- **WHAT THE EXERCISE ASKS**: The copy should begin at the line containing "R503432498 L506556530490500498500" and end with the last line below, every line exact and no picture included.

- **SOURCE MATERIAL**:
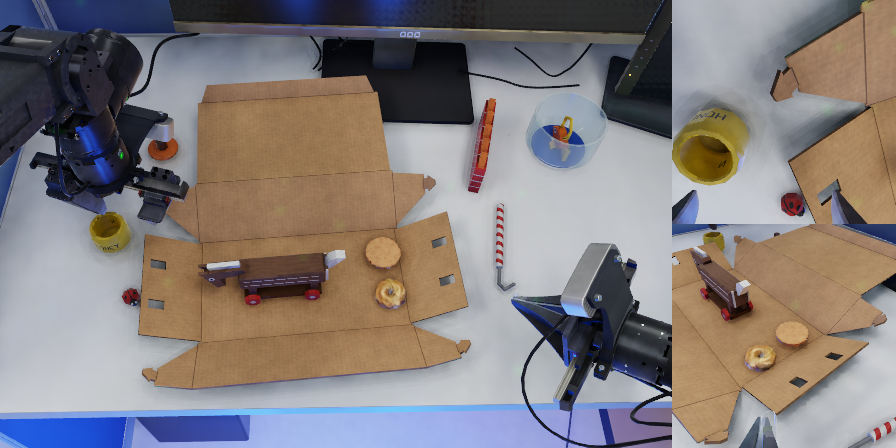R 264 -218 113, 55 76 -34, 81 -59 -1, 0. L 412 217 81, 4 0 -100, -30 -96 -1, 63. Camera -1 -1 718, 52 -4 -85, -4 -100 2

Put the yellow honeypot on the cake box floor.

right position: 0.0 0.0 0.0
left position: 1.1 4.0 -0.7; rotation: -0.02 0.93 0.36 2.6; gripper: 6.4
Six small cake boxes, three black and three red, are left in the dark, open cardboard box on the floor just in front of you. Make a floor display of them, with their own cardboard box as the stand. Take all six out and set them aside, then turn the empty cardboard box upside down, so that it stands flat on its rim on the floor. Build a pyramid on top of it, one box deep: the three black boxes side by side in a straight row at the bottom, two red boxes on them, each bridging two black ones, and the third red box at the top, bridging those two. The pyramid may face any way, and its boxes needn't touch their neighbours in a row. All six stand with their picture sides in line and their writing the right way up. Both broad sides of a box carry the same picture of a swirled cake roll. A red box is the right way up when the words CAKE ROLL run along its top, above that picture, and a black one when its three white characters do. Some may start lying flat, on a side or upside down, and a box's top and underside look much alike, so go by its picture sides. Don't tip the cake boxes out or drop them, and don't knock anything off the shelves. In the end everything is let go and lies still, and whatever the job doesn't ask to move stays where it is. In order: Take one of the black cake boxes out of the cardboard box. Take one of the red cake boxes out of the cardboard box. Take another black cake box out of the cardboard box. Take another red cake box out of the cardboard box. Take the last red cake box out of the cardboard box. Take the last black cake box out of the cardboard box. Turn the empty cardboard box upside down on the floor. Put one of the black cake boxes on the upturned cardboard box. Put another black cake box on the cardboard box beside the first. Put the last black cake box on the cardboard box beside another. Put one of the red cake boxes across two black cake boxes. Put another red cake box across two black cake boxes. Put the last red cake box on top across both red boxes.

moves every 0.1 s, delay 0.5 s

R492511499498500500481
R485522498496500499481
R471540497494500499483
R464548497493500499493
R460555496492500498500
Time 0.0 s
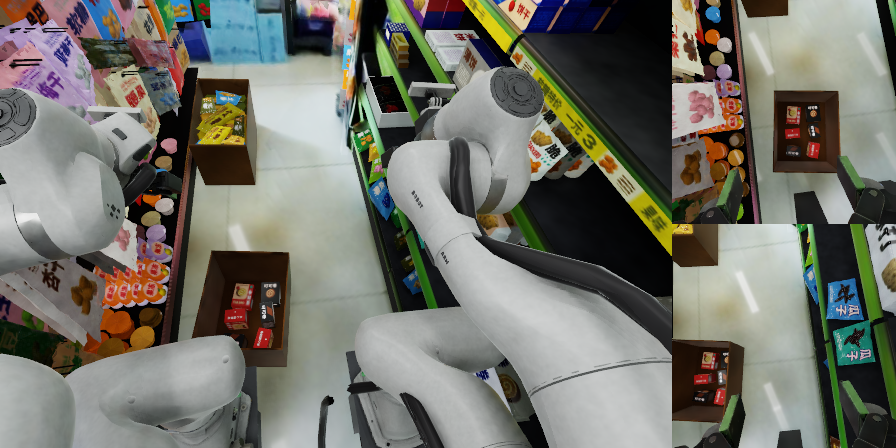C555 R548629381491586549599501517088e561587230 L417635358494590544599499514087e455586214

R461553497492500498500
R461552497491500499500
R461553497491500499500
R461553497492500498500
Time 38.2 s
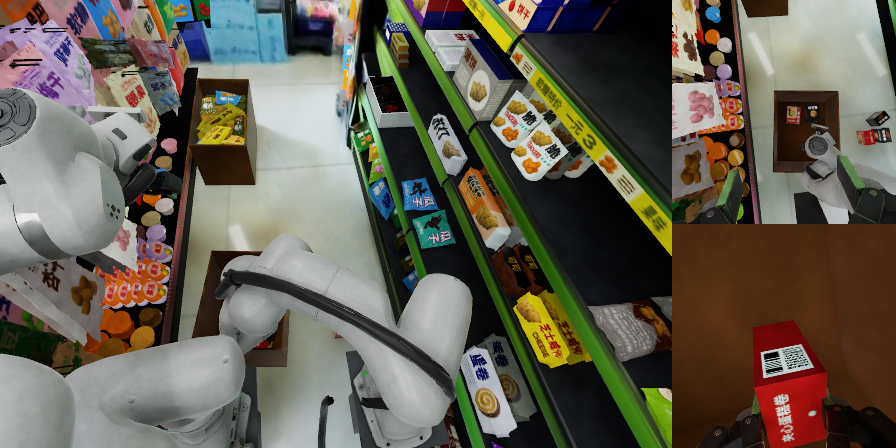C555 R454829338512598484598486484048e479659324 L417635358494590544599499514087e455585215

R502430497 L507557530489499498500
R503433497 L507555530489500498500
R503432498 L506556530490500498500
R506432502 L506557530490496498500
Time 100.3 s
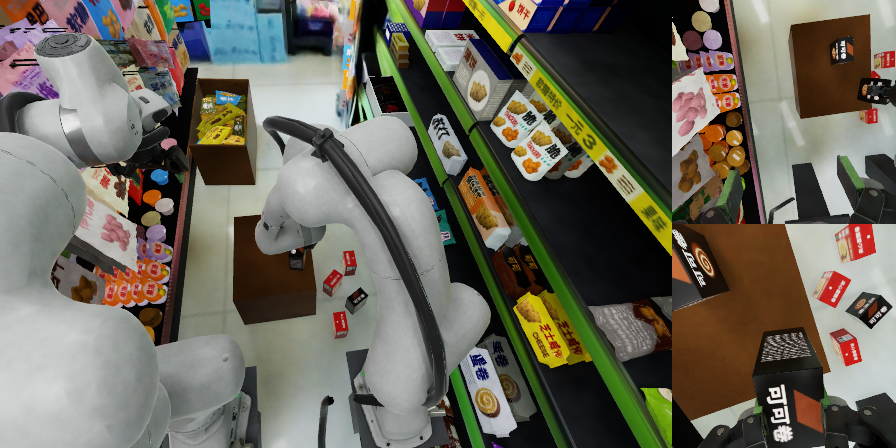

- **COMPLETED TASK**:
R503432498 L506556530490500498500
R506432502 L506557530490496498500
Time 100.3 s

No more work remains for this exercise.